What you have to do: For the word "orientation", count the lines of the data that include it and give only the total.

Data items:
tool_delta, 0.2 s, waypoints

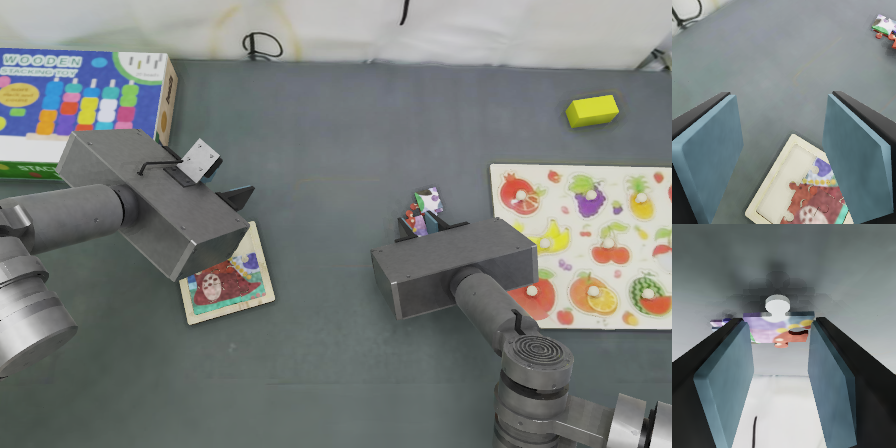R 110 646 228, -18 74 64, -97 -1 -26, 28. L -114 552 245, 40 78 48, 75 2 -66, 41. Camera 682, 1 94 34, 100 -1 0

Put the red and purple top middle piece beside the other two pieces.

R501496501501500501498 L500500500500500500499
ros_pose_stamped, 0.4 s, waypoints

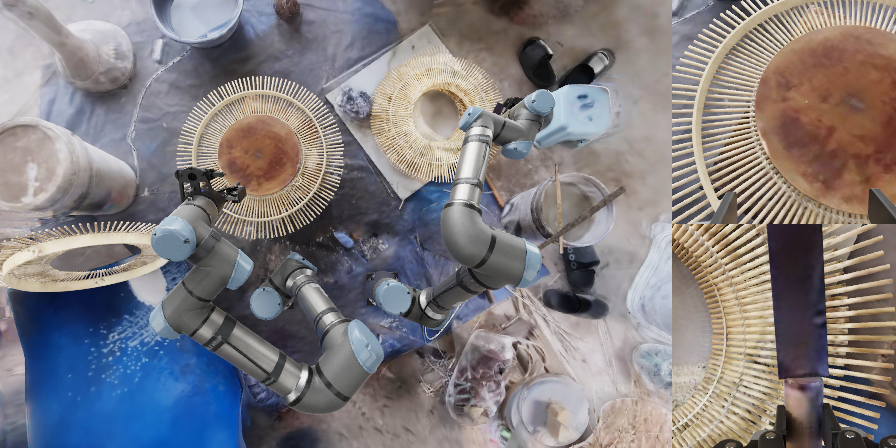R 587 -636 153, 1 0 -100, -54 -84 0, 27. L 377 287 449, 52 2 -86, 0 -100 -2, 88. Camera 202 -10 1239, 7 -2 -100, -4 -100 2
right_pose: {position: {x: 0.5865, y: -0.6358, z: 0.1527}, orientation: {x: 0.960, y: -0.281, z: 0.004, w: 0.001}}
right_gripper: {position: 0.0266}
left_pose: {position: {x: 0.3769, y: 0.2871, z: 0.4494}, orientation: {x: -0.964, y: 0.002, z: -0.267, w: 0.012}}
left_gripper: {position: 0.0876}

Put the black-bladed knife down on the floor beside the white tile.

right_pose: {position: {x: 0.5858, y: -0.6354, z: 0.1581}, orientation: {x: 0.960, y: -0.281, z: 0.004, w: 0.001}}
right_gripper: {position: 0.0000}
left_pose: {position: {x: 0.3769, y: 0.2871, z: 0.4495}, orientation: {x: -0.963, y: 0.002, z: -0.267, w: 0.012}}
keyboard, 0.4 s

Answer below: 4